I'll spare you our longlist of awful names. For a couple of hours at The Queen's in Crouch End we quite fancied Many but that was taken in all its URL permutations and when we sobered up we weren't sure anyway. Tim favoured Cry London but as the parent of baby twins I just couldn't get past the image of screaming snot in stereo. So we were both relieved when I thought of Open and Tim grudgingly accepted that it was a stroke of creative genius.

Why Open? Well, we both cut our teeth on Direct Mail and getting things open is pretty fundamental in that business. And in our Web 2.o future, everything's open - sources, communities, this blog, you name it.

But Open is also about how we want to do business. Not just in the sense of being transparent but in drawing the best people and ideas from wherever we find them. We know that we can't have everyone inside our company and under our control. But we can forge partnerships with the best and that's exactly what we're going to do.

But I still think Love and Money is a bloody good name.

James


Friday, 19 September 2008

Embrace the Hassle

A very brilliant man once told me to 'embrace the hassle factor' if you want to achieve anything. That no one will want to change anything, let alone the world, if you haven't put the work in.

He was talking about finding the right story and asking the right questions. Don't expect people to support your work, give to your appeal, fall in love with your cause if you present them with a mediocre, unsympathetic case for support.

But we all know how hard it is to get that story. I was researching for an Appeal for the YMCA. I wanted to go and visit my local YMCA hostel: I knew the day centre served a relatively middle-class catchment, but heck it was easy to get home from.

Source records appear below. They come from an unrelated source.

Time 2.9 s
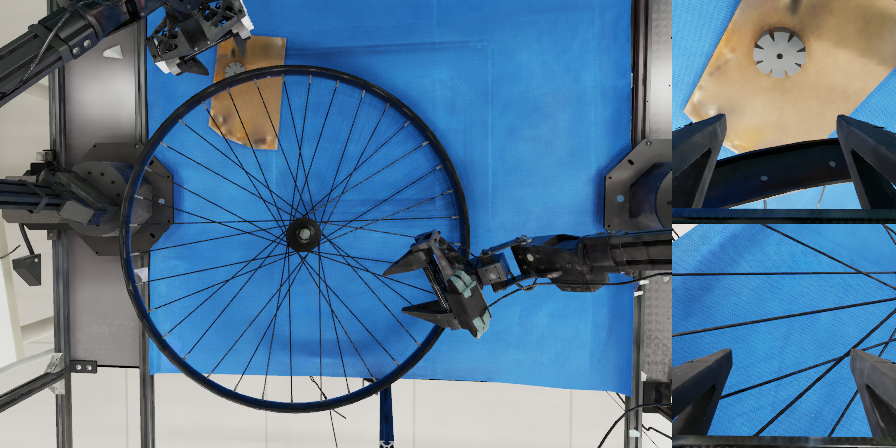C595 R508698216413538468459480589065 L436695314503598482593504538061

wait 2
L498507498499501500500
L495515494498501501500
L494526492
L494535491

Instead he sent me on a week-long tour criss-crossing the UK visiting hostel after hostel. I met some incredible young people who told me their stories of survival, of abuse and the grim reality of poverty. It was their stories that shaped the determined mind of a young fundraiser.

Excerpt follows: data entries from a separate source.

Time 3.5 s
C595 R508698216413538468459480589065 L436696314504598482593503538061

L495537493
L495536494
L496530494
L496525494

Today I'm about to embark on another journey. With more determination and conviction than ever. Thank you brilliant man for teaching me about hassle.

Tim

Saturday, 13 September 2008

The fundamental question

I've always been suspicious of blogs. I can't help asking one thing.

Who really gives a toss?

That's one reason we chose the title. The other reason is that this question occupies many of our waking hours. Who really gives a toss about the state of the world? Where are they? And how do we help translate giving a toss into giving something more useful?